Physical Stretch Plays a Role
The sheer size of the baby matters too. As the uterus stretches in late pregnancy, specialized pressure-sensing channels in the uterine muscle and in the nerves running through the birth canal convert that mechanical force into chemical signals. Research published in Science identified two types of these channels working in complementary ways: one type sits in the uterine muscle itself and responds to pre-labor contractions by turning on genes that make the muscle more contractile. The other type sits in sensory nerves in the birth canal and triggers what’s known as the Ferguson reflex, a feedback loop where pressure on the cervix signals the brain to release more oxytocin, which causes stronger contractions, which pushes the baby down further, which creates more pressure.
This is one reason why labor tends to accelerate once it’s underway, and why women carrying twins or larger babies sometimes deliver earlier. More stretch means earlier activation of these mechanical pathways.
Prostaglandins Soften the Cervix and Drive Contractions
Two types of prostaglandins handle separate but equally important jobs. One (PGE2) is primarily responsible for softening and thinning the cervix, breaking down the dense collagen that kept it sealed shut. The other (PGF2α) is a powerful stimulant of uterine contractions, producing consistent, sustained tightening of the muscle. PGE2 actually has a more complex effect on the uterus itself, causing an initial contraction followed by relaxation, which is why it’s more useful for cervical preparation than for driving labor forward.
The inflammatory response triggered by the baby’s lung signals increases production of both prostaglandins. PGF2α also circulates to the ovaries, where it contributes to reducing progesterone production, further tipping the balance toward labor.

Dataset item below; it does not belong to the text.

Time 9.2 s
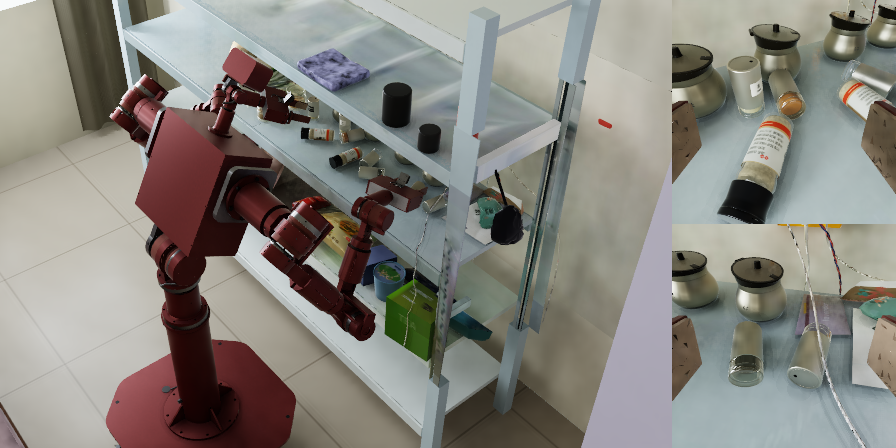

Braxton Hicks vs. True Labor Contractions
All of these signals build gradually, which is why many women experience weeks of “practice” contractions before the real thing. Braxton Hicks contractions are irregular, usually felt only in the front of the abdomen or in one specific area, and they tend to stay the same intensity or fade away. True labor contractions follow a recognizable pattern: they start in the mid-back and wrap around to the front, they get progressively stronger, and they come at increasingly regular intervals. Braxton Hicks contractions do not dilate the cervix, no matter how uncomfortable they feel.
Other pre-labor signs include the loss of the mucus plug, which may appear as brownish or blood-tinged discharge. This “bloody show” means the cervix has started to change, but active labor can still be days away.

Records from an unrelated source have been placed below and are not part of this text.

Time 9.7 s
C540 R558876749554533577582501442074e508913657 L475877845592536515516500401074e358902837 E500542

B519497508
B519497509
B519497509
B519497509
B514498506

When All the Signals Converge
Labor isn’t defined by any single event. Clinically, it begins when regular, painful contractions produce progressive dilation or thinning of the cervix. The American College of Obstetricians and Gynecologists considers 6 centimeters of cervical dilation the start of active labor, the phase where things typically progress steadily toward delivery.
For practical purposes, the commonly used guideline is the 5-1-1 rule: head to the hospital when contractions come every 5 minutes, last at least 1 minute each, and have followed this pattern consistently for 1 hour. Early labor contractions may last only 30 to 45 seconds and come anywhere from 5 to 30 minutes apart, so there’s often a long ramp-up before that threshold is met.
What makes the whole system remarkable is its redundancy. The baby’s lungs, the placental clock, progesterone withdrawal, oxytocin receptor buildup, physical stretch, and prostaglandin production all feed into each other. No single pathway has to work perfectly because they reinforce one another. This is why labor, once it truly begins, tends to build its own momentum, and why the body rarely “misses” the signal entirely.